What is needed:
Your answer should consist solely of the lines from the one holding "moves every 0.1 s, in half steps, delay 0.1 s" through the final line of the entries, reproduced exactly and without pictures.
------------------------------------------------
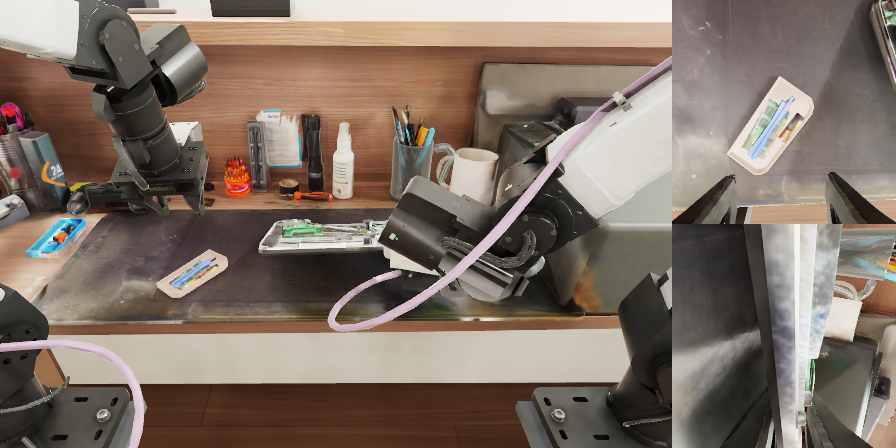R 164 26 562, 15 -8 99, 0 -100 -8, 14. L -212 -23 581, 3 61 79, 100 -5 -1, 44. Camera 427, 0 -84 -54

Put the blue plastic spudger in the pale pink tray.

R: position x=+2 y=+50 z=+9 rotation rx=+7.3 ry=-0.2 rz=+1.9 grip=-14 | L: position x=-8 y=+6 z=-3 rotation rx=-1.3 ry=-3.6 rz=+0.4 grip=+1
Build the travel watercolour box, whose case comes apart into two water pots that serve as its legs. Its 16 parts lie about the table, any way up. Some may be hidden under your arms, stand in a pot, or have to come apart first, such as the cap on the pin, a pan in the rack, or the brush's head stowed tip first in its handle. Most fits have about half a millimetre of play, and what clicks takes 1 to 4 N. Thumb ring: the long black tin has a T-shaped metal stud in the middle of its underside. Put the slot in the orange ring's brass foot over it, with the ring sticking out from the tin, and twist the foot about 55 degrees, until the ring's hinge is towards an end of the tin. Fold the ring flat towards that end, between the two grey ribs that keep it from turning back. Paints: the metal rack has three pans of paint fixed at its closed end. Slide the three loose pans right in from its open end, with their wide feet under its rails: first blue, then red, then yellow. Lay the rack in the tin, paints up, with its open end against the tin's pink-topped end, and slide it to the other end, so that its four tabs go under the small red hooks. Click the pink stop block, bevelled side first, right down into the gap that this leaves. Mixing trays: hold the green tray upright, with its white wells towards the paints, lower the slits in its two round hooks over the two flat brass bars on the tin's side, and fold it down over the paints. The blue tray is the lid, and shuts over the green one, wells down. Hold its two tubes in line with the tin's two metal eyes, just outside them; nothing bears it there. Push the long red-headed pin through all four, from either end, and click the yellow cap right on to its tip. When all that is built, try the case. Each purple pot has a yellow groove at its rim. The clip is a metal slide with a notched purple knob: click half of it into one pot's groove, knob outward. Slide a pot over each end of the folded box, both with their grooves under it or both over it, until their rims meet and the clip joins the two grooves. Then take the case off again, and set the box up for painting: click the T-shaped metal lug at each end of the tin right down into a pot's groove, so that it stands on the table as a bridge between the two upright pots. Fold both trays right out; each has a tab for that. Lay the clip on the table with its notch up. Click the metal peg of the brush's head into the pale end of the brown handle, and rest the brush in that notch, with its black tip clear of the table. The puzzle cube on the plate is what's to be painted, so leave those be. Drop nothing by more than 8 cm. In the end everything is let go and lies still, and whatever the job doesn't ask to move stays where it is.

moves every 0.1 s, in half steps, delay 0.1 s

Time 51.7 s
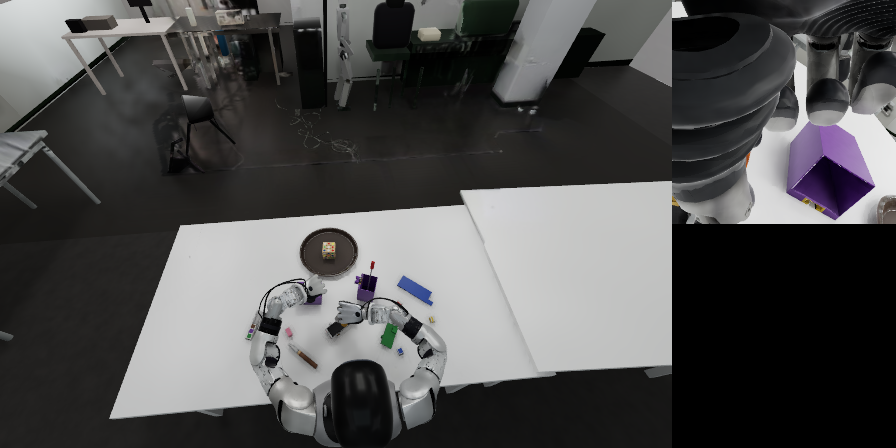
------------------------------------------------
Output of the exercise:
moves every 0.1 s, in half steps, delay 0.1 s

Time 51.7 s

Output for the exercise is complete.